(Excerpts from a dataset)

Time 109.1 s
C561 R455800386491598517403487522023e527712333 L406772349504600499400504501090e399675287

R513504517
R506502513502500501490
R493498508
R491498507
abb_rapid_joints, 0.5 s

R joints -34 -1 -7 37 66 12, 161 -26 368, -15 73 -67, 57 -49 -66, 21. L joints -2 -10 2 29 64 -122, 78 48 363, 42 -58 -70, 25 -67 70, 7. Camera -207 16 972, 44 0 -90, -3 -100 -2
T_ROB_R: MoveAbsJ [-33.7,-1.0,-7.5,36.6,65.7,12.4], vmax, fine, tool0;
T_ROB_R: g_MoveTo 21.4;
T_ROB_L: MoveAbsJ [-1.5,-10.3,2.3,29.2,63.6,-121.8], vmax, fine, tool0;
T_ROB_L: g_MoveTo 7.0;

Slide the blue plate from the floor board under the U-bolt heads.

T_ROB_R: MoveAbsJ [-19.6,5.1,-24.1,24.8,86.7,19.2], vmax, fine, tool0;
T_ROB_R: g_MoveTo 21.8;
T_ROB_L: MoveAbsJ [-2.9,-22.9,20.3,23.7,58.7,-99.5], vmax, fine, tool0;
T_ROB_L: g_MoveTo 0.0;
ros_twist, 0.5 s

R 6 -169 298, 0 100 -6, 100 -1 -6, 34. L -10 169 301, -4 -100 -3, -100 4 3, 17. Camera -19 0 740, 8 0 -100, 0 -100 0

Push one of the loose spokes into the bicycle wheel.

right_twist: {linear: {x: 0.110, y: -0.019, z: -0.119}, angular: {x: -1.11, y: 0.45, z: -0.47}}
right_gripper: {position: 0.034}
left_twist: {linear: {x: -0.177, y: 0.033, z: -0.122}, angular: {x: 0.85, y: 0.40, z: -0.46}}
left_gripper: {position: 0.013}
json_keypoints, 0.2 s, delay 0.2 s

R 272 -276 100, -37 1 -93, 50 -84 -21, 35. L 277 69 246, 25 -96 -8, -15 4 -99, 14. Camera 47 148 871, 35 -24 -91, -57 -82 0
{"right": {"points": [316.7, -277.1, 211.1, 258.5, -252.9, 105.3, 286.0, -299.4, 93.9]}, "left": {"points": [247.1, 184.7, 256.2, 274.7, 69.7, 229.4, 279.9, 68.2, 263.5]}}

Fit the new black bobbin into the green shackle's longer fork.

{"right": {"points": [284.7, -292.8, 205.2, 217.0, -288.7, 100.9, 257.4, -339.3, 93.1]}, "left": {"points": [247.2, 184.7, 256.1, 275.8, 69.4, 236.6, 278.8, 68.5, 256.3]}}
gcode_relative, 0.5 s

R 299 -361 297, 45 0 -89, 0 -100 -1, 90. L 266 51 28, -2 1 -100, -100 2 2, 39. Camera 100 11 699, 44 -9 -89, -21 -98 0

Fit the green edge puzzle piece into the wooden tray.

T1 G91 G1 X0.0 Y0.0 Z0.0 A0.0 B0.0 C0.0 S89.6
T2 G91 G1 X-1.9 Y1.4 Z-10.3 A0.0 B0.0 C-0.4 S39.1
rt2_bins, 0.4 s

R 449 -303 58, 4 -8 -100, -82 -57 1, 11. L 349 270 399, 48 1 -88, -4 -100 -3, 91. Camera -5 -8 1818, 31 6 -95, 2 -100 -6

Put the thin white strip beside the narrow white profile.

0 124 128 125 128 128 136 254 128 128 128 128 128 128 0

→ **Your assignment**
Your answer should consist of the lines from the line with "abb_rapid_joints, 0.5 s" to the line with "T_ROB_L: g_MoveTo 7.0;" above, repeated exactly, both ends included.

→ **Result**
abb_rapid_joints, 0.5 s

R joints -34 -1 -7 37 66 12, 161 -26 368, -15 73 -67, 57 -49 -66, 21. L joints -2 -10 2 29 64 -122, 78 48 363, 42 -58 -70, 25 -67 70, 7. Camera -207 16 972, 44 0 -90, -3 -100 -2
T_ROB_R: MoveAbsJ [-33.7,-1.0,-7.5,36.6,65.7,12.4], vmax, fine, tool0;
T_ROB_R: g_MoveTo 21.4;
T_ROB_L: MoveAbsJ [-1.5,-10.3,2.3,29.2,63.6,-121.8], vmax, fine, tool0;
T_ROB_L: g_MoveTo 7.0;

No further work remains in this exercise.